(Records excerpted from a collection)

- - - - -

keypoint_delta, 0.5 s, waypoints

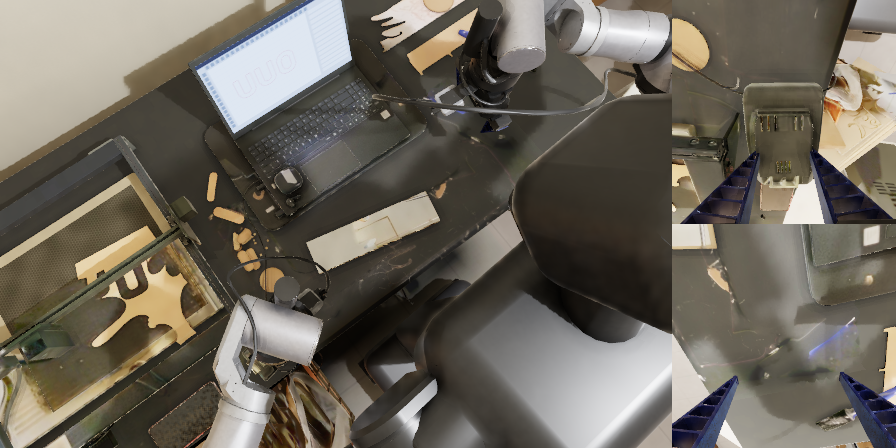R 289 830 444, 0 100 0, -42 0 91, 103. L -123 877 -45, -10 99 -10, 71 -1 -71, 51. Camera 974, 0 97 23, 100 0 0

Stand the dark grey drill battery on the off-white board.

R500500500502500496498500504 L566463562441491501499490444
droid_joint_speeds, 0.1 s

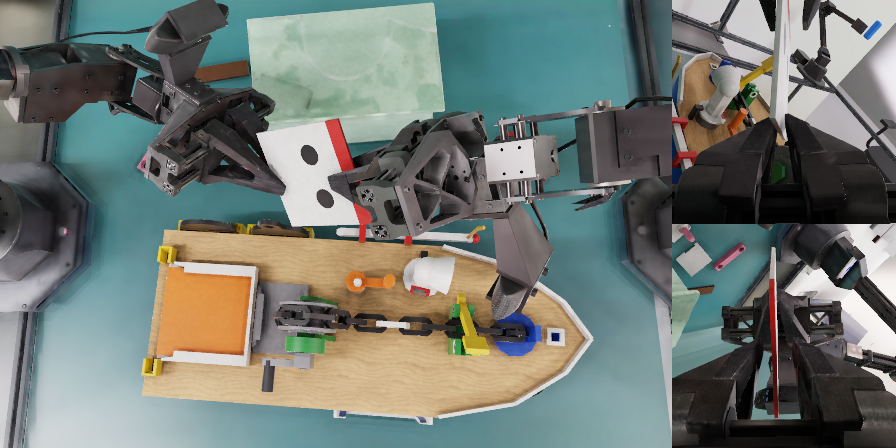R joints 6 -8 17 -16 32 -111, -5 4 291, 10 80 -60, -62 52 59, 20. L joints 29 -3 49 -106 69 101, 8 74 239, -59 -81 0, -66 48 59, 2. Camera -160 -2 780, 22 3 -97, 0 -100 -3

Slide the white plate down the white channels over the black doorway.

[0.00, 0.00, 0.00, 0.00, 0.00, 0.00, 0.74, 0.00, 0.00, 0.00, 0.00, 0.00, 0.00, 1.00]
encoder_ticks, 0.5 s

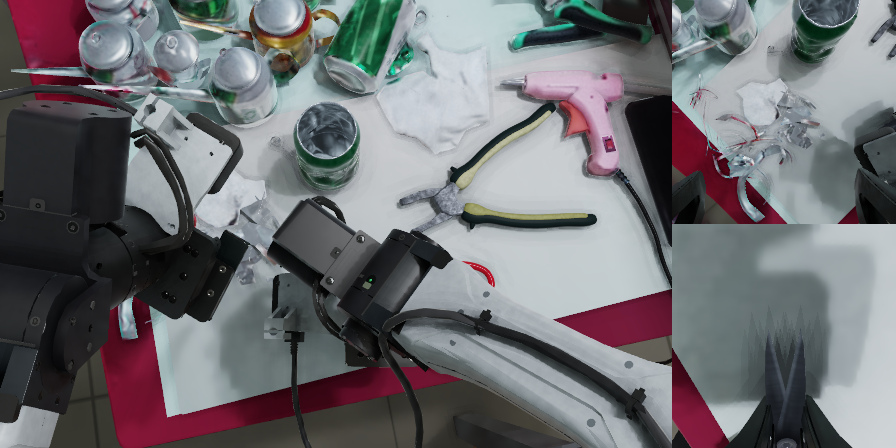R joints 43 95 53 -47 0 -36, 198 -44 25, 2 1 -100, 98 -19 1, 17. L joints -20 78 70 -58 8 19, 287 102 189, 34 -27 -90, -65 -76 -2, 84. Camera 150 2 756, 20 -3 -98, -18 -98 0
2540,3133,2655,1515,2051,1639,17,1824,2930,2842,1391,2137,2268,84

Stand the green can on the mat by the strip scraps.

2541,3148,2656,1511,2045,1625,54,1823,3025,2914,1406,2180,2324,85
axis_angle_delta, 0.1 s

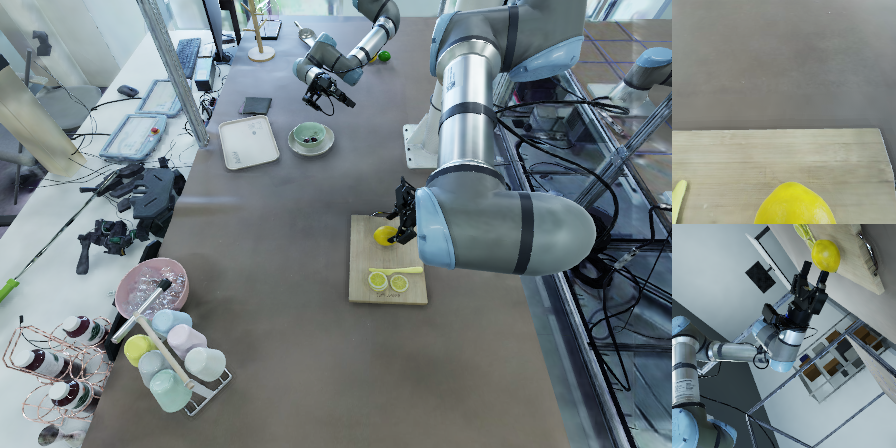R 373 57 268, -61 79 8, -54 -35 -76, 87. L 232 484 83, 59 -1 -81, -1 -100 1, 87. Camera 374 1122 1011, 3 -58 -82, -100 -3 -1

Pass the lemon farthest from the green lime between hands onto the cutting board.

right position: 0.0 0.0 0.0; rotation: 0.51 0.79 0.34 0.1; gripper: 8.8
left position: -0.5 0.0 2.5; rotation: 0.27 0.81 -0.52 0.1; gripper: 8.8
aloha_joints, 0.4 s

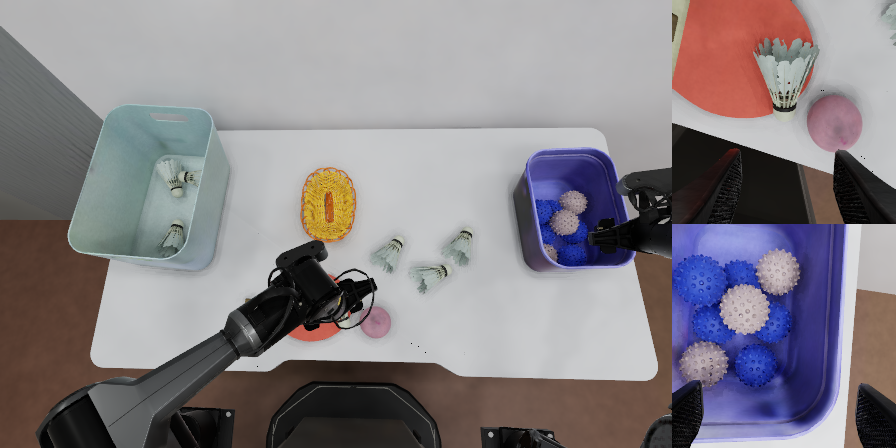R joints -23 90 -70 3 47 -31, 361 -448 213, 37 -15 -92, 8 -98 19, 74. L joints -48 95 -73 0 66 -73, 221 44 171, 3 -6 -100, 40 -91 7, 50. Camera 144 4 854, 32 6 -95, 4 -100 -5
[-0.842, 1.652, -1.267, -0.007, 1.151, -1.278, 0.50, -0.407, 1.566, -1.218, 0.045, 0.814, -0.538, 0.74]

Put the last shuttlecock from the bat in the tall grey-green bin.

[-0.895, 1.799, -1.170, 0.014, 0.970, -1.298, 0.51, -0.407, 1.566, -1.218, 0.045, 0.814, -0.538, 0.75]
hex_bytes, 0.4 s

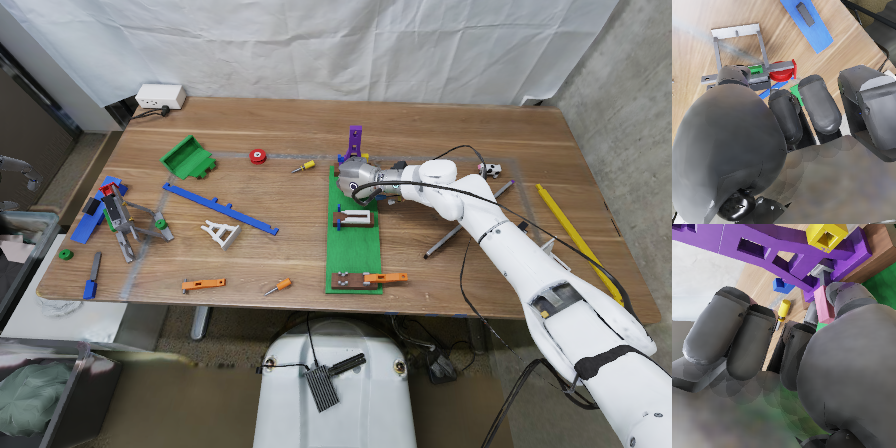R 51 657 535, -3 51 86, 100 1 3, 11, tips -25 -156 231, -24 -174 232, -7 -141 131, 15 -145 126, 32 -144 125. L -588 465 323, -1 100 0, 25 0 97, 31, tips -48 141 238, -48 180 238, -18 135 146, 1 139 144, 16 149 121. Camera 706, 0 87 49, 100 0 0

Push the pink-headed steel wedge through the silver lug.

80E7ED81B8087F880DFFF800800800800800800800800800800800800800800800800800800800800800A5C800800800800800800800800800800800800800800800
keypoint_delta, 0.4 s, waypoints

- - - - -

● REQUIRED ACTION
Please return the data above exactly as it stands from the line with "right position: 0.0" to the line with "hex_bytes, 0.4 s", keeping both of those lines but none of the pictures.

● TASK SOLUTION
right position: 0.0 0.0 0.0; rotation: 0.51 0.79 0.34 0.1; gripper: 8.8
left position: -0.5 0.0 2.5; rotation: 0.27 0.81 -0.52 0.1; gripper: 8.8
aloha_joints, 0.4 s

R joints -23 90 -70 3 47 -31, 361 -448 213, 37 -15 -92, 8 -98 19, 74. L joints -48 95 -73 0 66 -73, 221 44 171, 3 -6 -100, 40 -91 7, 50. Camera 144 4 854, 32 6 -95, 4 -100 -5
[-0.842, 1.652, -1.267, -0.007, 1.151, -1.278, 0.50, -0.407, 1.566, -1.218, 0.045, 0.814, -0.538, 0.74]

Put the last shuttlecock from the bat in the tall grey-green bin.

[-0.895, 1.799, -1.170, 0.014, 0.970, -1.298, 0.51, -0.407, 1.566, -1.218, 0.045, 0.814, -0.538, 0.75]
hex_bytes, 0.4 s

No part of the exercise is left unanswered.